The real challenges ahead
Growth on paper does not build itself. Several genuine hurdles could slow the expansion of Pakistan data centre capacity.
- Power reliability: Grid instability combined with high electricity tariffs raises operating costs and forces significant investment in backup power systems.
- Skilled workers: A shortage of trained professionals and limited awareness among small businesses about the benefits of colocation services act as barriers to faster market growth.
- Water use: Large data centres need water for cooling. In a country facing water stress, this is a genuine public concern that operators will need to address with efficient closed-loop cooling designs.
- Regulation: The Pakistan Telecommunication Authority (PTA) introduced data centre regulations aimed at facilitating and regulating the establishment of facilities in the country. Clear, stable rules will matter as more foreign capital arrives.

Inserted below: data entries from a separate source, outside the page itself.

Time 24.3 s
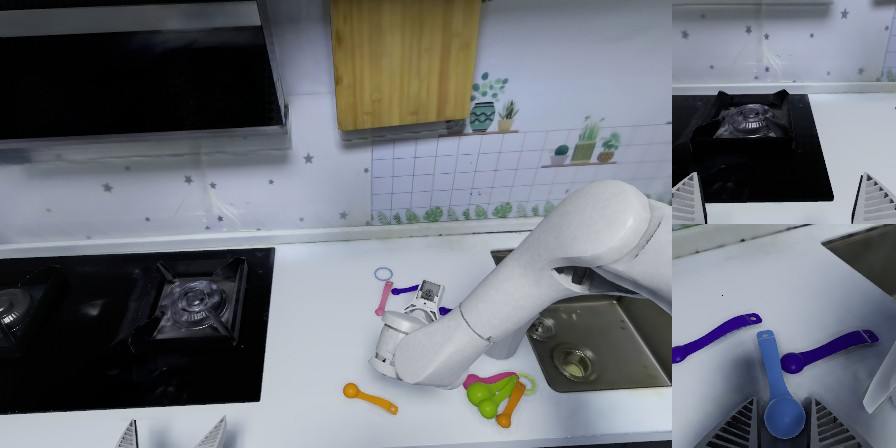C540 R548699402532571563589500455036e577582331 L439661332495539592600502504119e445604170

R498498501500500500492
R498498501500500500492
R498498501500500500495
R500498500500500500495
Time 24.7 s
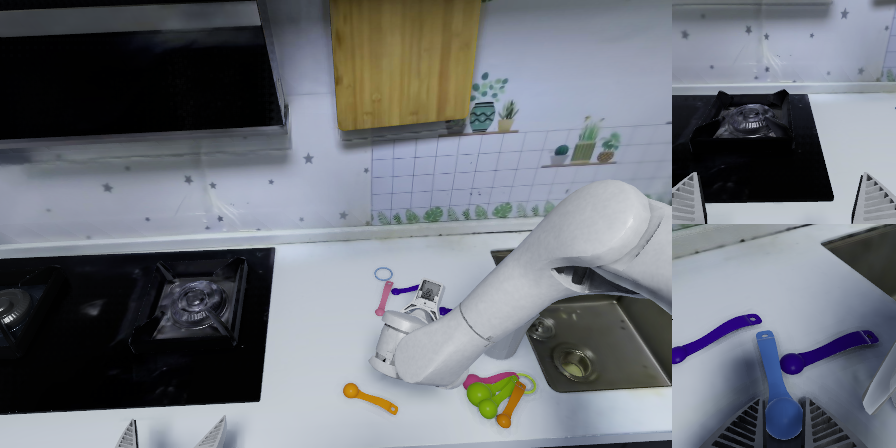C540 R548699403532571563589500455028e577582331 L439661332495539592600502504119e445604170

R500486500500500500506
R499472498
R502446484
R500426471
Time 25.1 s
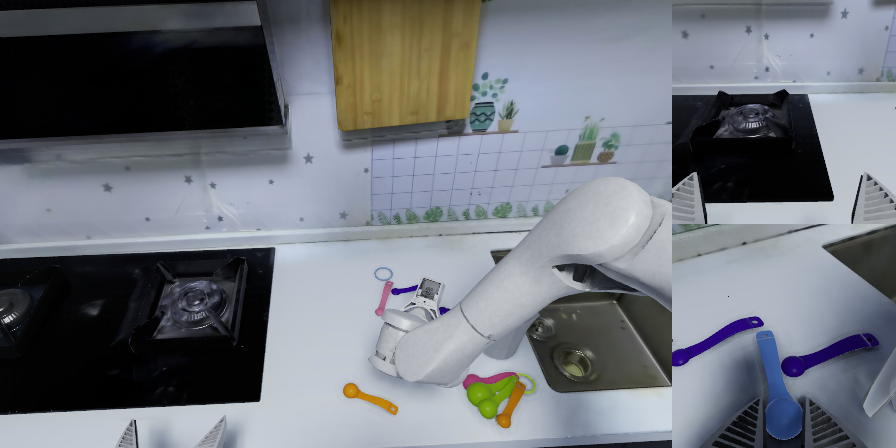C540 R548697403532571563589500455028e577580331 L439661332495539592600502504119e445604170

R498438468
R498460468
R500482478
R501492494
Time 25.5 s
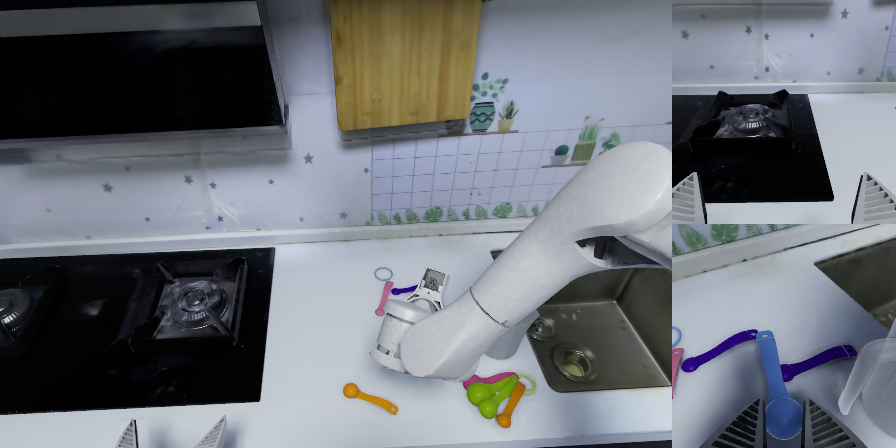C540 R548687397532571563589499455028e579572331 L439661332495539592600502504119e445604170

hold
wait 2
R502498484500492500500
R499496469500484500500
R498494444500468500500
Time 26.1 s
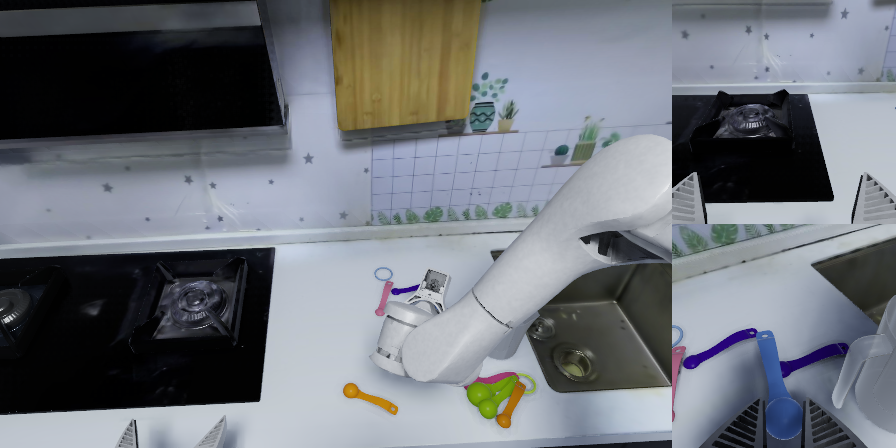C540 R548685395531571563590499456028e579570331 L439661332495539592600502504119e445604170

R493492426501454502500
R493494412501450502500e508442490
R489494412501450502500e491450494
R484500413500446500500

Why this matters for Pakistan’s digital economy
A data centre is not just a building full of servers. It is the physical foundation for every digital service a business or government runs, from online banking and e-commerce to AI apps and cloud storage. When that compute happens inside Pakistan, data stays local, speeds go up, and money stays in the country instead of flowing to overseas providers.
If domestic infrastructure lags, Pakistan could end up importing billions of dollars of computing capacity and data services. The current investment wave is an attempt to stop that from happening.

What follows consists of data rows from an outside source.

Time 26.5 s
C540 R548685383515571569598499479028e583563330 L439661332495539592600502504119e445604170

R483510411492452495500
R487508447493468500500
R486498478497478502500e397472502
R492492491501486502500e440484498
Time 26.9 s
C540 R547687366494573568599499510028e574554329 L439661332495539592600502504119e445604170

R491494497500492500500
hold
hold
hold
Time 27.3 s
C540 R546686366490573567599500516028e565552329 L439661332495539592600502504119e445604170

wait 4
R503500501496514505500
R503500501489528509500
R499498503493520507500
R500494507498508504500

For more context on how Pakistan’s broader digital economy is growing, see how Pakistan’s digital payments topped Rs 168.8 trillion in a single quarter, a sign of the data and compute demand that lies behind everyday transactions.
On the supply side, dedicated 2,000 MW of surplus power, redundant CPEC fibre routes, and low land costs make Pakistan a strategic option for serving the wider South Asia region. That pitch is already attracting hyperscale interest from global cloud providers who want to cut latency for South Asian customers. You can learn more about Pakistan data centre market forecasts from Mordor Intelligence for deeper analysis.
Frequently Asked Questions
What is Pakistan’s current data centre capacity?
Pakistan’s installed IT load stands at 23.53 MW in 2025 and is projected to reach 53.30 MW by 2030. That represents a more than 100% increase over five years.
Which cities have the most data centres in Pakistan?
Pakistan’s 22 data centres are split across three main markets: Lahore, Karachi, and Islamabad. Karachi leads due to its port connectivity and submarine cable links, while Islamabad is now the fastest-growing hub driven by federal government workloads.
What is a Tier III data centre?
A Tier III data centre is a standard defined by the Uptime Institute. It means the facility has enough backup power and cooling to stay online during planned maintenance. It offers at least 99.982% uptime per year. Most new Pakistani facilities being announced target this level.
What is the biggest risk to Pakistan’s data centre growth?
Grid instability combined with high electricity tariffs raises operating costs and makes heavy investment in backup power systems necessary. Alongside this, a shortage of trained data centre engineers and the water needs of large cooling systems are practical challenges operators must plan for.